あなたが取締役に選任されたら?

 実は私も、ある企業の社外取締役だった経験があり、現在もまた別の企業の社外取締役を務めています。威圧感のある取締役会の場で、反対意見を言うのはそれなりに勇気のいることです。

 私が社外取締役として尊敬しているのは、日本電産の代表取締役会長、最高経営責任者である永守重信氏です。永守氏は多くの会社の社外取締役も務めてきましたが、ある企業の決定に「ノー」を表明し、社外取締役を退任したときの引き際の潔さがとても印象的でした。
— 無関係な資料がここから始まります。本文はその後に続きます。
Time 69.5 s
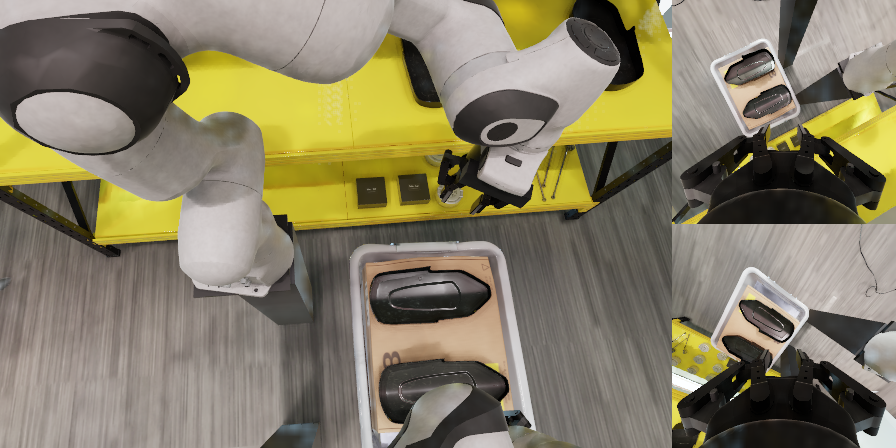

 ARIA読者は、勤務している会社で昇進して取締役に就任する、あるいは私のように専門性のある仕事をしていることで社外取締役を依頼される、といったこともあると思います。ダイバーシティを重視して女性の取締役を増やそうとする動きもあるなか、今後、働く女性であれば、取締役として経営に携わることは、他人事でなくなってくるでしょう。

上場企業の女性役員は1000人を突破

 冒頭でも触れましたが、実際に2019年には、上場企業の取締役に占める社外取締役の比率が初めて3割を超えました。さらに上場企業の監査役や執行役を含む役員では女性が1000人を突破したと報道されました。

 取締役会の決定は、いわゆる経営判断です。もし誤った判断をして会社に損害を与えることになれば、株主から訴訟を起こされるといった形で、判断をした経営陣の一人として責任を負わなければなりません。そのためには賛成でも反対でも、それに対する理由とともに、自分の意見を明確に伝えることが必要になります。

 経営のポストが女性に対して大きく開かれてきたことをチャンスと受け止め、もし取締役や社外取締役にならないかと声がかかったら、ぜひ前向きに引き受けてください。経営を通じて、会社と世の中を変えていきましょう。